By L C Johnson (bio/blog) -- and don't miss the photo below the fold
The media are woefully ignorant on the subject of waterboarding and torture. Consider the coverage of former CIA officer, John Kiriakou, who is telling his story as an interrogator of Abu Zubaydah and insisting that waterboarding is an effective technique. ABC and CNN are repeating this absurd propaganda. However, if you read the transcript of his interview some key points are obscured in the media propaganda push (part 1 and part 2):
- Kiriakou never witnessed the waterboarding. It was carried out by another group of individuals (nfi).
- None of the information provided by Zubaydah concerned threats inside the United States.
The ABC interview with Kiriakou provides some important insights into the whole question of the CIA's role in using torture, which is now euphemistically called "enhanced interrogation".
CIA case officers are not trained in "interrogation". They are trained in recruitment. Recruiting and debriefing sources is more akin to romancing someone. You are not looking for a one night stand, you want a relationship.
So who did the CIA turn to for help with "enhanced interrogation"? It was either the military or former military working as contractors. Why? Because the military did train interrogators at Fort Huachuca and they were familiar with enhanced interrogation methods, including waterboarding.
Unfortunately, the media are helping to perpetuate several myths about waterboarding. Last Sunday in the Washington Post, for example, reporters Joby Warrick and Dan Eggen claimed:

A U.S. soldier in Vietnam supervises the waterboarding of a captured North Vietnamese soldier. Bettmann/Corbis
"Waterboarding as an interrogation technique has its roots in some of history's worst totalitarian nations, from Nazi Germany and the Spanish Inquisition to North Korea and Iraq. In the United States, the technique was first used five decades ago as a training tool to give U.S. troops a realistic sense of what they could expect if captured by the Soviet Union or the armies of Southeast Asia. The U.S. military has officially regarded the tactic as torture since the Spanish-American War.
In general, the technique involves strapping a prisoner to a board or other flat surface, and then raising his feet above the level of his head. A cloth is then placed over the subject's mouth and nose, and water is poured over his face to make the prisoner believe he is drowning."
Wrong. Dead wrong. A friend of VIPS sent the following to Ray McGovern yesterday reminding us that:
As I'm sure you know, waterboarding was a common practice used by the Marines in the Philippines during the war 1898-1902 when thousands were killed. I recall seeing photos as well as drawings of it among the military records in the National Archives. But now, they are spinning waterboarding as a practice the U.S. only used to show our people what to expect from the enemy.

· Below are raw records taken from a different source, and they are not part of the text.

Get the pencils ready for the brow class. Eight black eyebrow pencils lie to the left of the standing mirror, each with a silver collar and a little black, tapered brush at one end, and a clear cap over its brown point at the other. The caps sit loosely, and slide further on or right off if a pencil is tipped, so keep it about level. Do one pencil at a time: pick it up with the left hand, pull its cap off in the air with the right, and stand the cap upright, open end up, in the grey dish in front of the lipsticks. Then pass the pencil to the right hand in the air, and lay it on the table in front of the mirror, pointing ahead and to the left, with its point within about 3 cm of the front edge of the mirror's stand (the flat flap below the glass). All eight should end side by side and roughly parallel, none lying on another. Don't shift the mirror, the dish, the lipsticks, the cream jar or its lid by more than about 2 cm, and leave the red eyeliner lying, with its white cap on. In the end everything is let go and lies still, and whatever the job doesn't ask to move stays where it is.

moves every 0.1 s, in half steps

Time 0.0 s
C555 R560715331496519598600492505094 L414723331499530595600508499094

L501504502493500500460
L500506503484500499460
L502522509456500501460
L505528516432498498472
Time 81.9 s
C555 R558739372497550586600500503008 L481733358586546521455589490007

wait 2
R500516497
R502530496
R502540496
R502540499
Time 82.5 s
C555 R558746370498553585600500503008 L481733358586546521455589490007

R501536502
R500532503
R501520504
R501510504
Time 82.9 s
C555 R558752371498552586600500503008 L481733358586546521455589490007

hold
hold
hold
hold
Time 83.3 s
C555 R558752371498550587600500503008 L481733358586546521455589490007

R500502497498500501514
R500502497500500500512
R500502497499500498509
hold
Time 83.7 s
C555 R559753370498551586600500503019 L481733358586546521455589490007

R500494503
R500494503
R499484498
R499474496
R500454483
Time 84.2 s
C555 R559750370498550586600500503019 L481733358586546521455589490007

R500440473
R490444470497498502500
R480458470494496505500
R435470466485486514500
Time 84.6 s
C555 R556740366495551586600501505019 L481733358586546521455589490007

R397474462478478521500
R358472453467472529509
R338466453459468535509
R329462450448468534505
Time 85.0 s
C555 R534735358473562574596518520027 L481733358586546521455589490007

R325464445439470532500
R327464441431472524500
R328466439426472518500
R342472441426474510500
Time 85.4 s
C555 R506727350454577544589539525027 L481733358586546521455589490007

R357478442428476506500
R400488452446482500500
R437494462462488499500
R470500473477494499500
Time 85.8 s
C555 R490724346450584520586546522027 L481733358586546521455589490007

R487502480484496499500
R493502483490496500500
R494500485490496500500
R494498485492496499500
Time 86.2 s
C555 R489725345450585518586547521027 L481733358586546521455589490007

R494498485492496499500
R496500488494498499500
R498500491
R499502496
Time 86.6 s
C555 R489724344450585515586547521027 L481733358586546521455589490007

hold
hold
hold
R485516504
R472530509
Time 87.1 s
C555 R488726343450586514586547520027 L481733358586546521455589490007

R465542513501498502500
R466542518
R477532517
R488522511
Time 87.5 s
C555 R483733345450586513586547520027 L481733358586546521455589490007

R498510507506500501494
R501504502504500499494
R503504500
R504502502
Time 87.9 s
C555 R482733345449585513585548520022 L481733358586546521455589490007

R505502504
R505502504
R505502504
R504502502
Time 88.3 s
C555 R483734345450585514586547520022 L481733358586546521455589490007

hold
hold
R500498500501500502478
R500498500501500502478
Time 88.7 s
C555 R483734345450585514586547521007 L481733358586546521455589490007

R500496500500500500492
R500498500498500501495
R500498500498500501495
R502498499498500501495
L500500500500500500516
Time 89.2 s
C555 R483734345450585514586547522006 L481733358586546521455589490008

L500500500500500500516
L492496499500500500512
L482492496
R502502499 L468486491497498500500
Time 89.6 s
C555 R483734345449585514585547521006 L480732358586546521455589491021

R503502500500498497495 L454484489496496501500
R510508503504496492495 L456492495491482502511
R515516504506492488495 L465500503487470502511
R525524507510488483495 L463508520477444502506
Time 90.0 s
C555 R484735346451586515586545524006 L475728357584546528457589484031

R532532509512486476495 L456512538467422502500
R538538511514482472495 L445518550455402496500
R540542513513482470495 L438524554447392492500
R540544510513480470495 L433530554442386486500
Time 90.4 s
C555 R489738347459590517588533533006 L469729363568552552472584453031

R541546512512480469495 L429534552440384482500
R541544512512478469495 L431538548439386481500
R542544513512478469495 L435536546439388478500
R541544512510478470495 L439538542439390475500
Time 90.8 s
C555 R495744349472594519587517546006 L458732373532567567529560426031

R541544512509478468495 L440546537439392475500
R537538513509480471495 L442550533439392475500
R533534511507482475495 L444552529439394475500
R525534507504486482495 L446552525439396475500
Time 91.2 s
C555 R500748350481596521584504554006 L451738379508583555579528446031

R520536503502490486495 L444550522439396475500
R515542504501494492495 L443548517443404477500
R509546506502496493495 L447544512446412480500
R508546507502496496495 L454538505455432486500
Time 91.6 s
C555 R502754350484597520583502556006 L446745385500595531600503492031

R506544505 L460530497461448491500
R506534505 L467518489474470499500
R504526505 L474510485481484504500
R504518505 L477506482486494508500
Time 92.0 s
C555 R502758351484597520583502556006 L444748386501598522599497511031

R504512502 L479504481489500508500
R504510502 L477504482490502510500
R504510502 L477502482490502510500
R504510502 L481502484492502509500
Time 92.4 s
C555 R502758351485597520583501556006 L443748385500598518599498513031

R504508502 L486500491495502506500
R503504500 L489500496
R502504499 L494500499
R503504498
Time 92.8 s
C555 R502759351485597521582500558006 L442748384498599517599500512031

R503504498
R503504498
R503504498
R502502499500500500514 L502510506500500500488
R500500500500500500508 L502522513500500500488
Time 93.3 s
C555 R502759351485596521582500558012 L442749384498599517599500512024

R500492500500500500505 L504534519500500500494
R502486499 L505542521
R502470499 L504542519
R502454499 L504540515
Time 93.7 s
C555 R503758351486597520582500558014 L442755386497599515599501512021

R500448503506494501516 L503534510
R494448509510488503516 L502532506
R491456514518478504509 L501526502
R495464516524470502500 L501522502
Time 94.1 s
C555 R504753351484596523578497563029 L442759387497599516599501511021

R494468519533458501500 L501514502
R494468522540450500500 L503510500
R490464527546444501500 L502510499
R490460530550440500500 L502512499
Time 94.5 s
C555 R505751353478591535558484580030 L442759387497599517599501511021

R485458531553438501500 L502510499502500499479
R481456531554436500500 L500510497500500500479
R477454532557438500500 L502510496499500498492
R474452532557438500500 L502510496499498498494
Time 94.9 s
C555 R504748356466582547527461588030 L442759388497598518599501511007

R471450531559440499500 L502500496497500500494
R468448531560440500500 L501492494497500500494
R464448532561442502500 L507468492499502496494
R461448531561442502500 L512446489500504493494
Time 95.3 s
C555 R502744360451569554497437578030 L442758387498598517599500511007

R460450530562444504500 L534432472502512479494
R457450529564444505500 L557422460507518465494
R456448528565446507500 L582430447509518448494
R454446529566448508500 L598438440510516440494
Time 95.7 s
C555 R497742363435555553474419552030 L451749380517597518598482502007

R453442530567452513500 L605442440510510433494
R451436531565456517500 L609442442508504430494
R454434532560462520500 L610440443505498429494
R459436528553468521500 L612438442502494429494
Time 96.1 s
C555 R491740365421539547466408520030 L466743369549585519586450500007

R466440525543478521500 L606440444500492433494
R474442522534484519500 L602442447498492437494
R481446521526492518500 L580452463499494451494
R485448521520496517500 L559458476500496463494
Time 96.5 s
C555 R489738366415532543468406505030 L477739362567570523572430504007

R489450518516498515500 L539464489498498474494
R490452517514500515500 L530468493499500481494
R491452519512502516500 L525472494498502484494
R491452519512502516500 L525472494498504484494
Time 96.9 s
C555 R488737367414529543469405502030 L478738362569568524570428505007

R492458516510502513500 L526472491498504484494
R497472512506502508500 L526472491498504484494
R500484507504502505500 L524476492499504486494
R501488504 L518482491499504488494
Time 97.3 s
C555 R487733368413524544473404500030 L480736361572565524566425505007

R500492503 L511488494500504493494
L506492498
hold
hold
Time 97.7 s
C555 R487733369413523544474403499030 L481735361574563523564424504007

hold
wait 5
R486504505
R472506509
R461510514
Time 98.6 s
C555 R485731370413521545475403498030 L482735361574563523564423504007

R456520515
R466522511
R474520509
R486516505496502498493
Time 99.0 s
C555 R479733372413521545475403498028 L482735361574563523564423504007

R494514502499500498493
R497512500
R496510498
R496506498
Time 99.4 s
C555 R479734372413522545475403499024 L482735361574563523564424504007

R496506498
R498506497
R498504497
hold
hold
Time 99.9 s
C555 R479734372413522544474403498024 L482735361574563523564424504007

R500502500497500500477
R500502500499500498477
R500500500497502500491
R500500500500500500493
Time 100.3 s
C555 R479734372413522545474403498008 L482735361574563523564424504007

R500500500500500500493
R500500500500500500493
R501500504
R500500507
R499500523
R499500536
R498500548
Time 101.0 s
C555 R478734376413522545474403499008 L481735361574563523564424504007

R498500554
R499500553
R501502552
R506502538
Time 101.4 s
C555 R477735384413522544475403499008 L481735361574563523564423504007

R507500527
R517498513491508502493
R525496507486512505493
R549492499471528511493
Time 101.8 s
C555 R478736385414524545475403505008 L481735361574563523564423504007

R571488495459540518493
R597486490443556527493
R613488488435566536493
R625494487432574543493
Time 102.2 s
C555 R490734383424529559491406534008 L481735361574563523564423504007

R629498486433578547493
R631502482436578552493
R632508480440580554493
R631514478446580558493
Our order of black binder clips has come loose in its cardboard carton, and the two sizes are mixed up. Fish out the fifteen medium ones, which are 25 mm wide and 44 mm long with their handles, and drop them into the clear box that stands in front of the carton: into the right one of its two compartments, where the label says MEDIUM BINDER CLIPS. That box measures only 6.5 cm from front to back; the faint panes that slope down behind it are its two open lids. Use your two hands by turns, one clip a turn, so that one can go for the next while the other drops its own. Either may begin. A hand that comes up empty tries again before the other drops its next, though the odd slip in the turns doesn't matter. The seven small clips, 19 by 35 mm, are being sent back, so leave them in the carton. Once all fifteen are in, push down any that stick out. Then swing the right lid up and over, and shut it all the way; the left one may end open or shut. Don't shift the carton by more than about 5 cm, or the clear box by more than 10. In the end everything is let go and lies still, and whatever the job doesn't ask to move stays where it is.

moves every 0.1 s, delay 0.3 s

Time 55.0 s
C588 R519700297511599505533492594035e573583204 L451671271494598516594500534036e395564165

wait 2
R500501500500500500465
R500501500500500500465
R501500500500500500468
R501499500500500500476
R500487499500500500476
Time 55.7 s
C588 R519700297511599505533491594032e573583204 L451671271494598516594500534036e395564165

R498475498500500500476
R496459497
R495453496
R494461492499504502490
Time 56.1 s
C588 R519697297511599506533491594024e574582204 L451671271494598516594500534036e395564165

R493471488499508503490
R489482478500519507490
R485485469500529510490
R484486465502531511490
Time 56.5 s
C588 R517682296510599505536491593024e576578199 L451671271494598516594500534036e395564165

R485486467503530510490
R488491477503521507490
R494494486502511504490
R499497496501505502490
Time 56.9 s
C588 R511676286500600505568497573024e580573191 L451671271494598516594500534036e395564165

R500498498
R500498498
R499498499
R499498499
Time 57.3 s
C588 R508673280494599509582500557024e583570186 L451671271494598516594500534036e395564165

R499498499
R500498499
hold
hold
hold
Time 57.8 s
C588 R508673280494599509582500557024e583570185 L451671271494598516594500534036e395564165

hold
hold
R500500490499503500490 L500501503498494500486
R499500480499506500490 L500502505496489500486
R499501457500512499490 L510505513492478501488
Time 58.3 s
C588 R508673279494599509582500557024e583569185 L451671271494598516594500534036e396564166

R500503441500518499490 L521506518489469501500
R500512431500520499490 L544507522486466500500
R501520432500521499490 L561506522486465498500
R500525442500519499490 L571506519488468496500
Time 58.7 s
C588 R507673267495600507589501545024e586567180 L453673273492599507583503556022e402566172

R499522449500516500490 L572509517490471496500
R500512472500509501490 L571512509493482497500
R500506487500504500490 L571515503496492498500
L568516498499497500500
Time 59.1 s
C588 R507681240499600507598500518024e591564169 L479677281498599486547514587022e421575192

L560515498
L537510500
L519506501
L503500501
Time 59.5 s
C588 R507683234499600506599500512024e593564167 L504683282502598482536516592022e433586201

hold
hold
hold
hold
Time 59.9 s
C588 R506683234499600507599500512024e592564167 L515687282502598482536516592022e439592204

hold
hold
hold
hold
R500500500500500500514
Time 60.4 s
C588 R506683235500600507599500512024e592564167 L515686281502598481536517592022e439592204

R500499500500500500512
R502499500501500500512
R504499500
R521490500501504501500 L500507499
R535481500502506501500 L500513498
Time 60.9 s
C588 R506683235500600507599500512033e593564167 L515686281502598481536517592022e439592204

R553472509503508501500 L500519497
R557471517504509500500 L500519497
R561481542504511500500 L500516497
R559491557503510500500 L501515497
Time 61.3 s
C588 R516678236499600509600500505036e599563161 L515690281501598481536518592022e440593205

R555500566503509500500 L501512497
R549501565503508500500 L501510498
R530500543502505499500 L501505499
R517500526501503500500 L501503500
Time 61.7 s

Incidentally, a photograph (see below) appeared on the front page of the Washington Post showing a U.S. smiling officer in Vietnam participating in the waterboarding of an alleged North Vietnamese cadre. On Jan. 21, 1968, The Washington Post ran the photo of a U.S. soldier supervising the waterboarding. The caption said the technique induced "a flooding sense of suffocation and drowning, meant to make him talk." The picture led to an Army investigation and, two months later, the court martial of the soldier.
Hell, it would help if Washington Post reporters read their own damn paper. It is historical information, but real facts are better than uninformed opinions.
In this regard it is worth noting that waterboarding is torture as defined in the Convention Against Torture & Other Cruel, Inhuman, or Degrading Treatment or Punishment. The Convention defines torture as:
. . . any act by which severe pain or suffering, whether physical or mental, is intentionally inflicted on a person for such purposes as obtaining from him or a third person information or a confession, punishing him for an act he or a third person has committed or is suspected of having committed, or intimidating or coercing him or a third person, or for any reason based on discrimination of any kind, when such pain or suffering is inflicted by or at the instigation of or with the consent or acquiescence of a public official or other person acting in an official capacity. It does not include pain or suffering arising only from, inherent in or incidental to lawful sanctions.
Writers and editors at the Post and other newspapers should also consult the following sections of this Convention:
- Article 2 - No Exceptional Circumstances Warranting Torture
- Article 3 - No State Party shall expel, return ("refouler") or extradite a person to another State where there are substantial grounds for believing that he would be in danger of being subjected to torture.
- Article 4 - Acts of Torture Are Criminal Offenses
- Article 10 - Education & Information Regarding Prohibition on Torture Provided in Training
- Article 16 - Each State to Prevent Acts of Cruel, Inhuman, or Degrading Treatment or Punishment
Since the United States is a signatory to this Convention, it is not up to President Bush to declare waterboarding is okay. It is not. It is torture. Plain and simple.